Our investigation of the role of US-detected TS in RA patients in remission in a real-world population found that TS did not predict a disease flare. This is different from a previous SCQM analysis demonstrating that residual synovitis – detected either by B-Mode or PD-Mode – had a moderate predictive power for the loss of remission in the same setting(2).
The absence of PD assessment of TS in SCQM might be regarded as a major limitation. Indeed, the longitudinal analysis of the STARTER cohort(8) showed that the concomitant presence of PD positive TS and joint synovitis predicted a disease flare in crude as well as adjusted analyses. In concordance with our results, TS in B-Mode had no predictive value in this setting. As the SONAR Score was integrated in SCQM as early as 2009, the inclusion of PD TS was not considered and therefore could not be analysed here.
Other methodological issues seem relevant as well. We used a stringent definition of TS (B-mode score ≥2) to minimise the proportion of false-positive findings. In contrast, Fillipou
The latest EULAR recommendations for the management of RA(16) state that treatment should be aimed at reaching a target of sustained remission using Boolean-based and index-based definitions(17). We used a less stringent definition (DAS28-ESR <2.6) by virtue of the following: it is known that a substantial proportion of RA patients do not reach Boolean-based remission; our goal was to study a patient population reflecting everyday clinical practice, including some patients with remaining low disease activity defined by Boolean- and SDAI-indexes. Furthermore, using more stringent remission criteria would have resulted in significantly fewer patients with USTS+, making statistical analysis even more difficult.
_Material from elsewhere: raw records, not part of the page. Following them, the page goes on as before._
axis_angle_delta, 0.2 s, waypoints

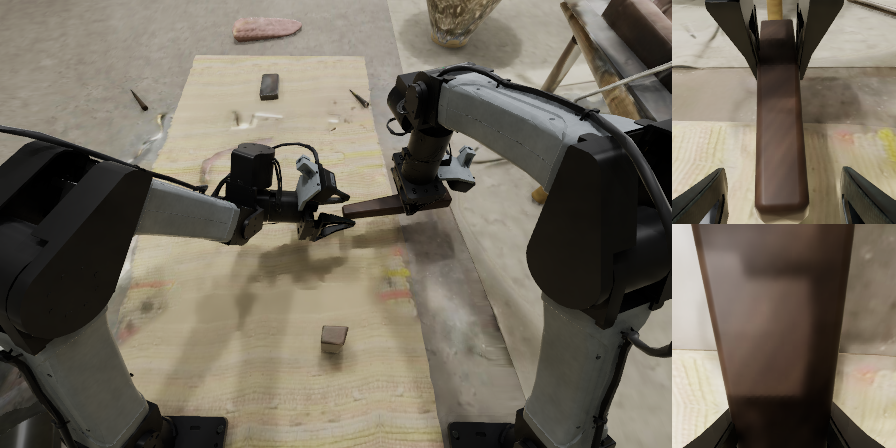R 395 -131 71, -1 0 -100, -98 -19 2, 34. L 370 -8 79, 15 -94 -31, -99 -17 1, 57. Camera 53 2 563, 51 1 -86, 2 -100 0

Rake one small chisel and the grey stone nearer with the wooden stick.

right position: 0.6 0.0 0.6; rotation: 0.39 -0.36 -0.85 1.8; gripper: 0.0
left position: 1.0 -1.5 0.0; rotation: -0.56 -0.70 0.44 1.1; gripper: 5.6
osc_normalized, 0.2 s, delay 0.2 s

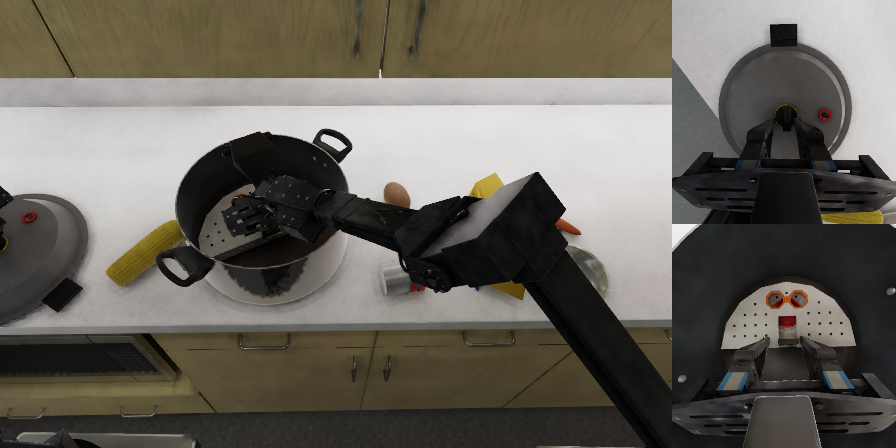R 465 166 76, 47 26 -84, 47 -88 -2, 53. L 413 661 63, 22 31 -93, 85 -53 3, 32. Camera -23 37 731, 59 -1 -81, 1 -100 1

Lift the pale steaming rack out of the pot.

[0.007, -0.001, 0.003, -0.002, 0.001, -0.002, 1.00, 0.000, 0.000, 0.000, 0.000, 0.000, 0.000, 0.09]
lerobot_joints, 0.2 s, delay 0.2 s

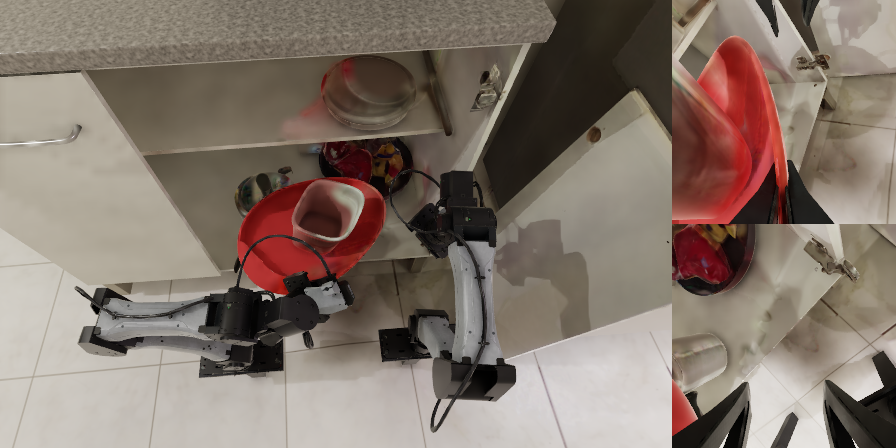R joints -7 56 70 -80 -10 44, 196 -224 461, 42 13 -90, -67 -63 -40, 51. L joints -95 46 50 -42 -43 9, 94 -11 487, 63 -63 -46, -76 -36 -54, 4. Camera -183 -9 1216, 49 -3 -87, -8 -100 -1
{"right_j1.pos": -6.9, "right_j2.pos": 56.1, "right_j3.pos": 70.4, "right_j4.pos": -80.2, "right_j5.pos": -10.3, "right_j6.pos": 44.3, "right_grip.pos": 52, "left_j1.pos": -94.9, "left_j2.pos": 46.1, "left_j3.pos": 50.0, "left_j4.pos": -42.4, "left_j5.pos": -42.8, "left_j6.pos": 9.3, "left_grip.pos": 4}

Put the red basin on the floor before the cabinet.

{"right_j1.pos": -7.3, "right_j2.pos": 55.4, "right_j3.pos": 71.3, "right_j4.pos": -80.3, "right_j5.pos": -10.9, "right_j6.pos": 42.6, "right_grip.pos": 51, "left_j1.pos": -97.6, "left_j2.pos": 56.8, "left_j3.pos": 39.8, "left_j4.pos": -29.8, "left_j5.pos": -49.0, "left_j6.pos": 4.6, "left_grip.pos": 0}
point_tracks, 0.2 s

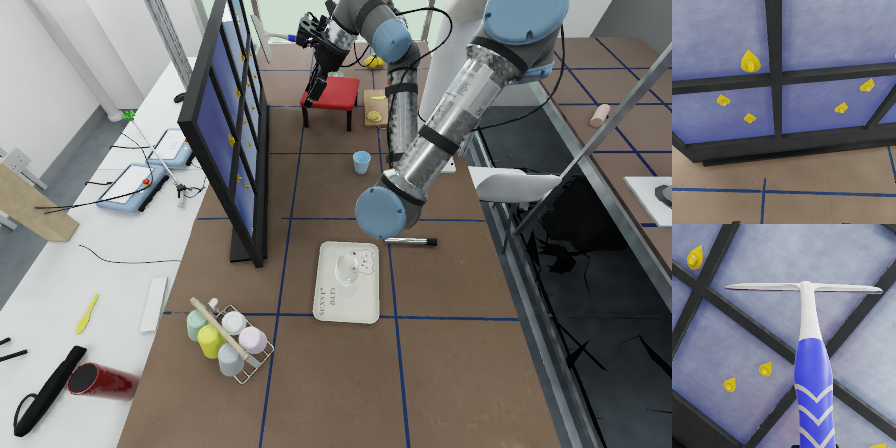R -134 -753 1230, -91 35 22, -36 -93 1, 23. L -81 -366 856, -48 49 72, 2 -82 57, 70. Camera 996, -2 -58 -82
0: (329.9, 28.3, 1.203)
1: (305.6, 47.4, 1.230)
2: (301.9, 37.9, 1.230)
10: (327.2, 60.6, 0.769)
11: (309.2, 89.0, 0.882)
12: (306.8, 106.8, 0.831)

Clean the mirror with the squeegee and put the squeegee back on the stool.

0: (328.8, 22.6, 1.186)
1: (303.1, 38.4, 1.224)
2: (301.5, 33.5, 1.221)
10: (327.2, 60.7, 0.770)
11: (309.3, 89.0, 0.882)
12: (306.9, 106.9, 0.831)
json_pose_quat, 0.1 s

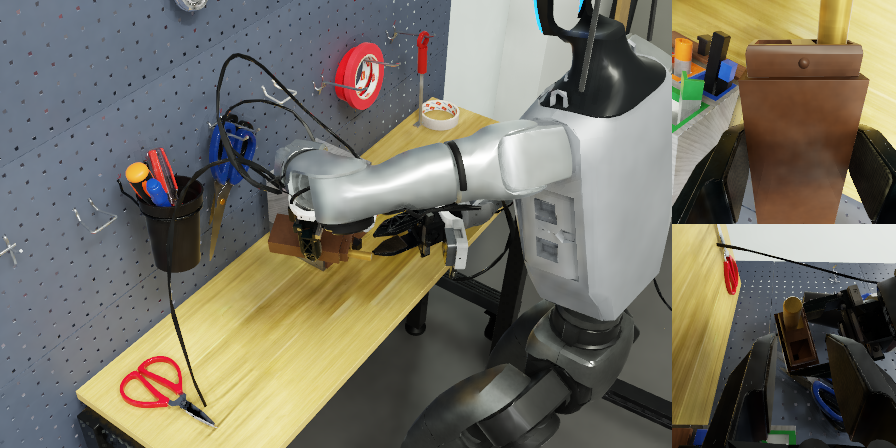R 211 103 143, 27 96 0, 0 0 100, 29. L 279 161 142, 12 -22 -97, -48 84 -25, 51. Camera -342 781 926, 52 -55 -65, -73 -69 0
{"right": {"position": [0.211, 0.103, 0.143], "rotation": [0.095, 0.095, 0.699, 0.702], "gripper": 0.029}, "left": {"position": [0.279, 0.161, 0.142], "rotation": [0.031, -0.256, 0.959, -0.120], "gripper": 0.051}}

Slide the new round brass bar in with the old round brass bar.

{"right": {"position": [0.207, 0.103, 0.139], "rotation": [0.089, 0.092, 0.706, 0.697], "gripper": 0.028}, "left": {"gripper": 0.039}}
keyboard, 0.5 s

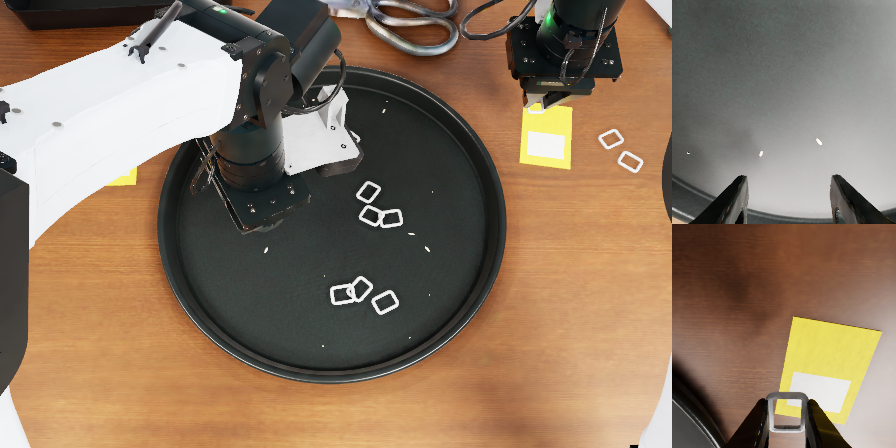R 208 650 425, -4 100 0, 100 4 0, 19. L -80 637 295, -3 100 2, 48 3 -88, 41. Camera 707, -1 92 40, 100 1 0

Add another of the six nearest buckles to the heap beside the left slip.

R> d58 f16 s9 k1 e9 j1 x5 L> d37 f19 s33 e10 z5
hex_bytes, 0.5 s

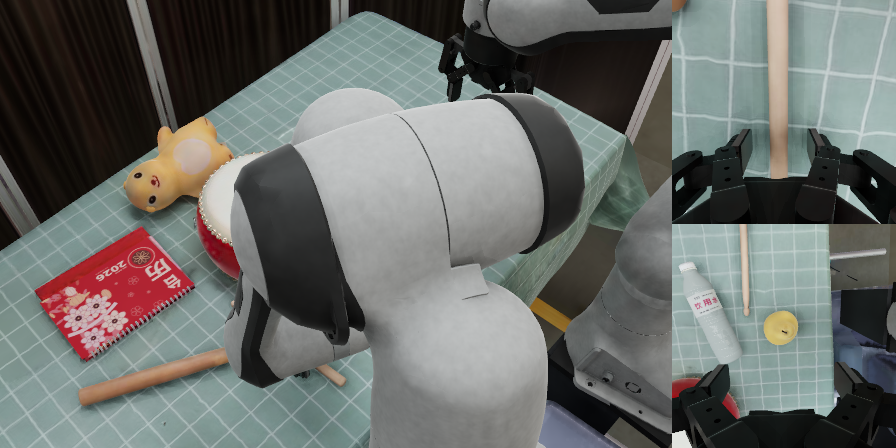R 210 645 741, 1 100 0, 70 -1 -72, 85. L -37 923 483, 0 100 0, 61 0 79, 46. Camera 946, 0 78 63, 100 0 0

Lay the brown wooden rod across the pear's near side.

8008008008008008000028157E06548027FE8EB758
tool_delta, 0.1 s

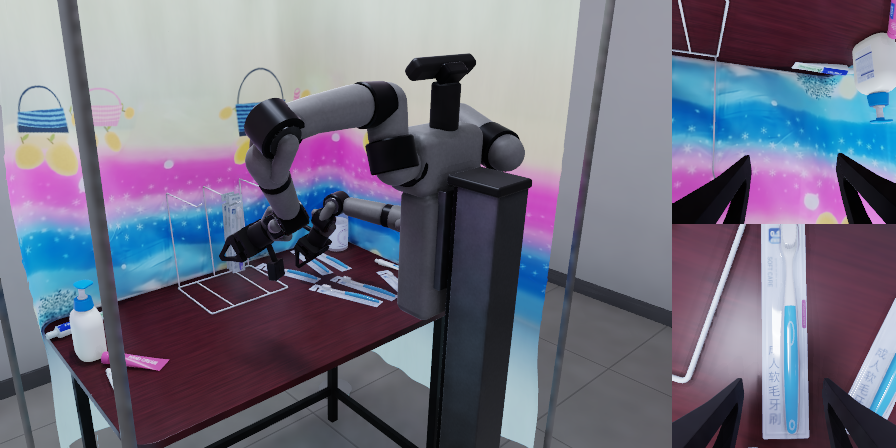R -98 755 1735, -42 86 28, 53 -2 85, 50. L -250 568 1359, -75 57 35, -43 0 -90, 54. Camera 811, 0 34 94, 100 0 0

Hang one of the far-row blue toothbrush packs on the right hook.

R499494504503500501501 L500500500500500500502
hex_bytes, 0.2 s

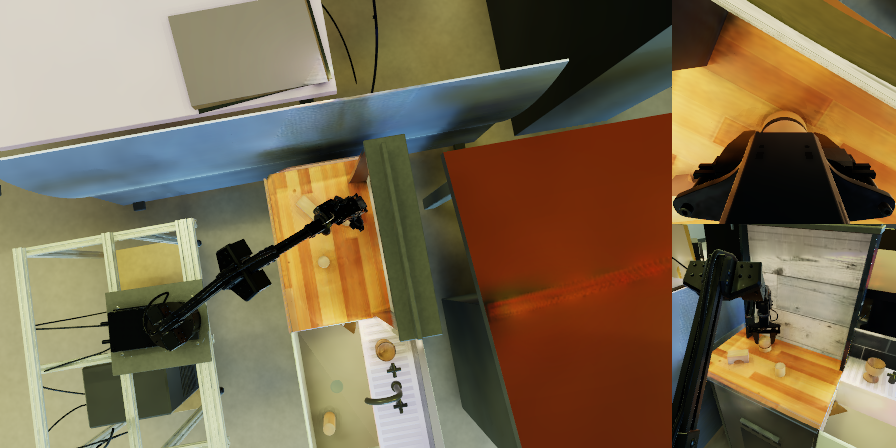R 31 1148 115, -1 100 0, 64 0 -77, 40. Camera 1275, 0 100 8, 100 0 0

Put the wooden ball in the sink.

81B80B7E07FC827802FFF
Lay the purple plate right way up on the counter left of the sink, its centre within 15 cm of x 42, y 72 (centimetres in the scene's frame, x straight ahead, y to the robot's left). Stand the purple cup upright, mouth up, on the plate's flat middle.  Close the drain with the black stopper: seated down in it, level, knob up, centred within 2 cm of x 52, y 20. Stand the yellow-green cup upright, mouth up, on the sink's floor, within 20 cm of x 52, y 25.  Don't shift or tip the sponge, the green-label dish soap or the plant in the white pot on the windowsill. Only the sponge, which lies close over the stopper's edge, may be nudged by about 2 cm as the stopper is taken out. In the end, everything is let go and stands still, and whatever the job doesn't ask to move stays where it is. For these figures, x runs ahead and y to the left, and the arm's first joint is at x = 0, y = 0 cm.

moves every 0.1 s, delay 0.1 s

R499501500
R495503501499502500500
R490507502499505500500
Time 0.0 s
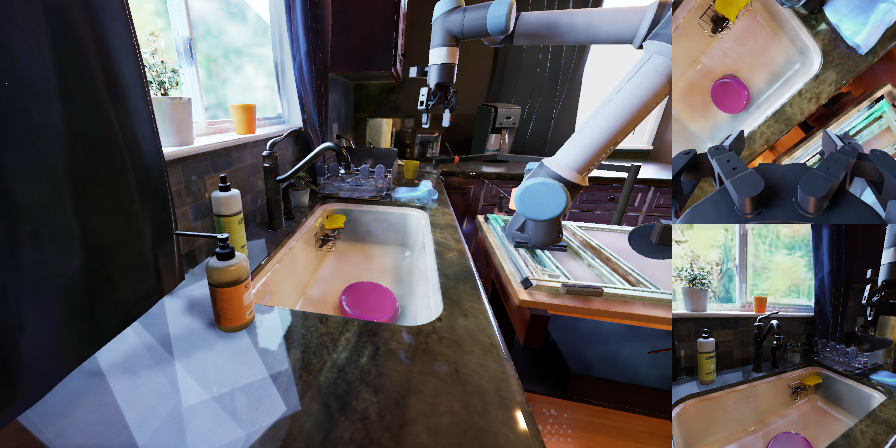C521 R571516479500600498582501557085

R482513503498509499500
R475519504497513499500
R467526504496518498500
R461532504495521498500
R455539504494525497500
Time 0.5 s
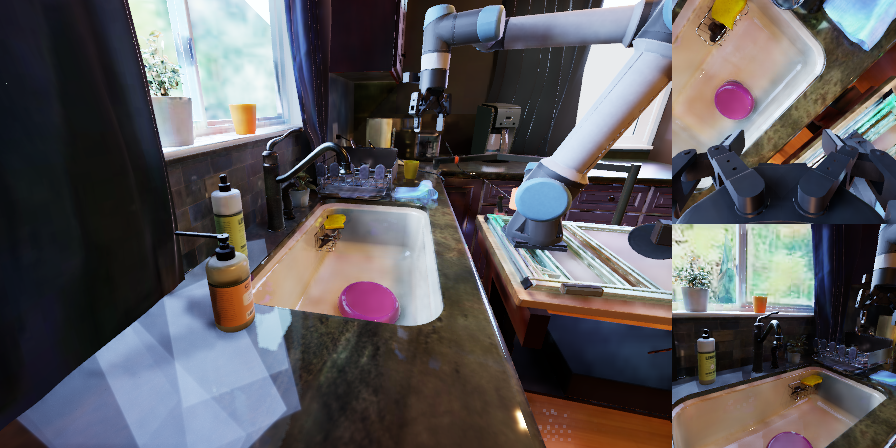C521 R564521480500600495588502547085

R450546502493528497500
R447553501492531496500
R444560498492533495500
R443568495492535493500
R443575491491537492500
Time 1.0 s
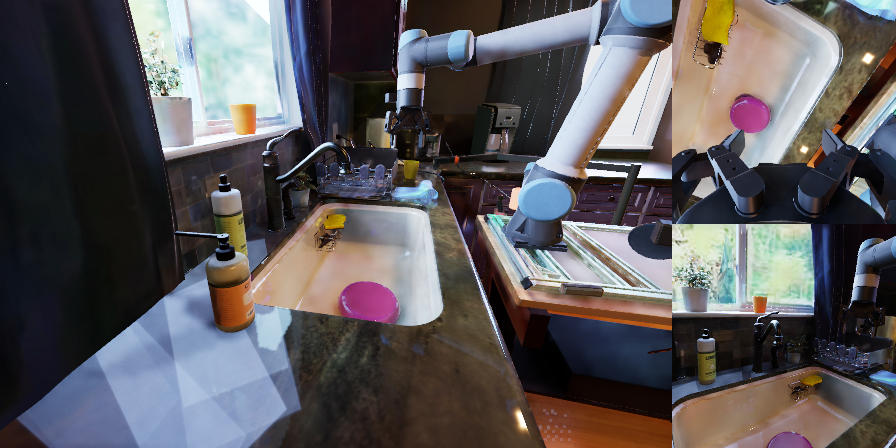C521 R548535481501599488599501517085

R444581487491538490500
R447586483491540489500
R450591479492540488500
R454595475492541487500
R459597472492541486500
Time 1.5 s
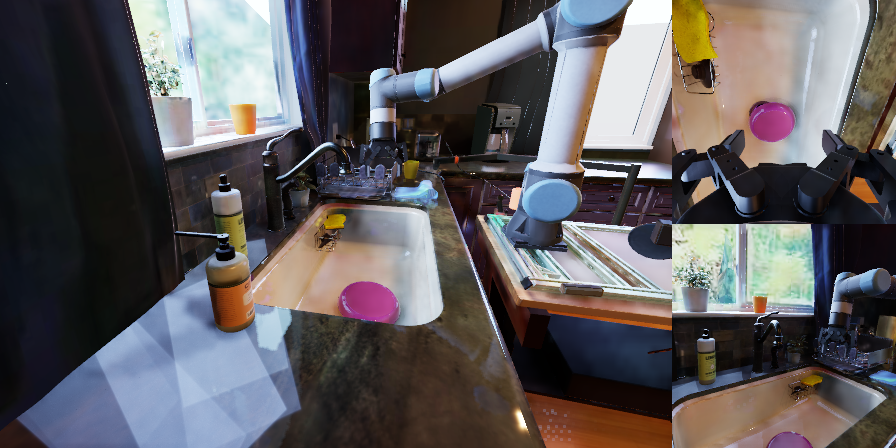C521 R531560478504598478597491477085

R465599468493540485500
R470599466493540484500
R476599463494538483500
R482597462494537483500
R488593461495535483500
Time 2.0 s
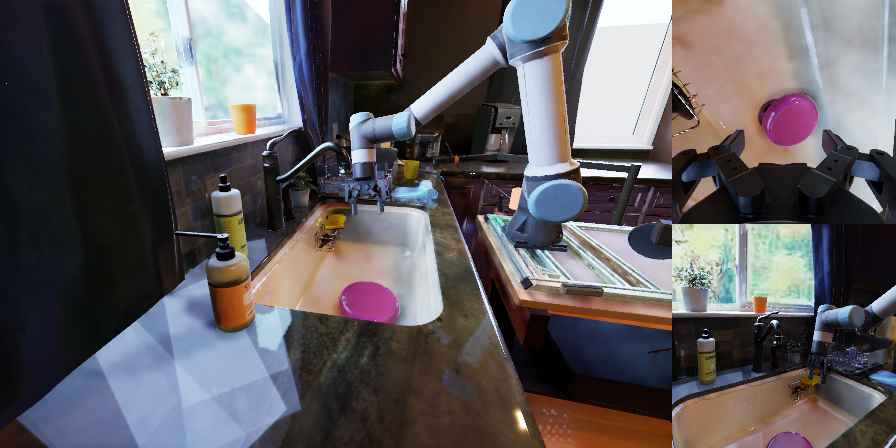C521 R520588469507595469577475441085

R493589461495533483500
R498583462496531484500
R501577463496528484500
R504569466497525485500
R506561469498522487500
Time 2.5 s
Tendon damage and related functional impairment over a prolonged time period have not been investigated as an outcome in studies assessing the value of US-detected TS in RA. It is likely that untreated TS – apparent or not – does not resolve spontaneously and could lead to tendon damage and consequent disability over time(18, 19). Independently of flare prediction, the assessment of TS by US could, therefore, represent an important tool to prevent secondary harm by early detection of inapparent – but potentially relevant – TS and/or already present tendon damage which might progress.
The strength of our study was the real-world setting investigating a large number of patients with RA in clinical remission. Besides the observational nature of this study, several other limitations need to be addressed. The ultrasonographers had information about clinical data and were most of the time the treating rheumatologists. Knowledge of the clinical situation might have resulted in higher US scores, which might have influenced treatment decisions. We tried to reduce the impact of this potential bias by only including b- and csDMARD starts >60 days after the baseline US as a sign of the loss of remission. Furthermore, reducing the definition of a flare as DAS28-ESR ≥2.6 did not influence the results. Left- and right imputations were used to overcome the lack of prescheduled visits and the variation between the time-points as the varied among patients. The results were not affected by the different imputation methods.
In conclusion, US-detected B-mode TS in RA patients in remission had no predictive value for future flares in this real-life study. Future investigations should concentrate on the definition of significant US tenosynovitis and test its value for the development of tendon damage and functional disabilities in larger studies of longer duration.